Michaela Giebelhausen
Abstract
This afterword takes the reader on a lyrical psychogeographic drift (dérive) through Paris’ green spaces, from the Buttes-Chaumont of Aragon’s Paris Peasant back through the jardin anglais of the Parc Monceau and the grounds of colonial expositions to the bright red follies of the late twentieth-century Parc de la Villette. The pavilions met with here are like relics, living out their afterlives, triggering memories and imagination, reminding the reader of the changeability of function and meaning that makes it so difficult to pin down such structures.

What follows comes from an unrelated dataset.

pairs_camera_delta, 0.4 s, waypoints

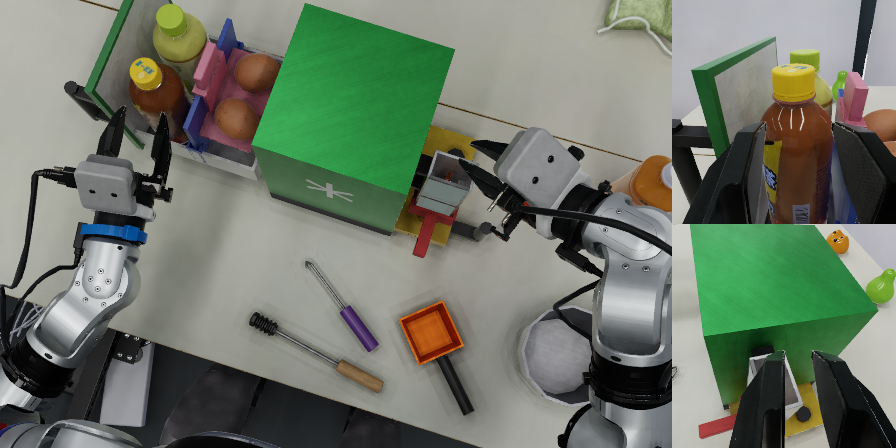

Keywords: pavilion, Paris, Parc Monceau, folly, monument, picturesque, psychogeography.
Full text: (PDF, 987KB)
DOI http://dx.doi.org/10.5456/issn.2050-3679/2013w18mg
Biographical note
Michaela Giebelhausen is Director of the Centre for Curatorial Studies at the University of Essex. She is an authority on museum architecture and on Pre-Raphaelite painting. Her monograph, Painting the Bible: Representation and Belief in mid-Victorian Britain, appeared in 2006. She edited and contributed to The Architecture of Museum: Symbolic Structures, Urban Contexts (2003), and co-edited with Tim Barringer Writing the Pre-Raphaelites (2009). She has published widely on museum architecture and is currently preparing the volume on the museum for Reaktion’s Objekt series. Her latest research project focuses on the nineteenth-century destruction and transformation of Paris as manifested in photography and popular prints. She is a corresponding member of the Centre André Chastel, Paris.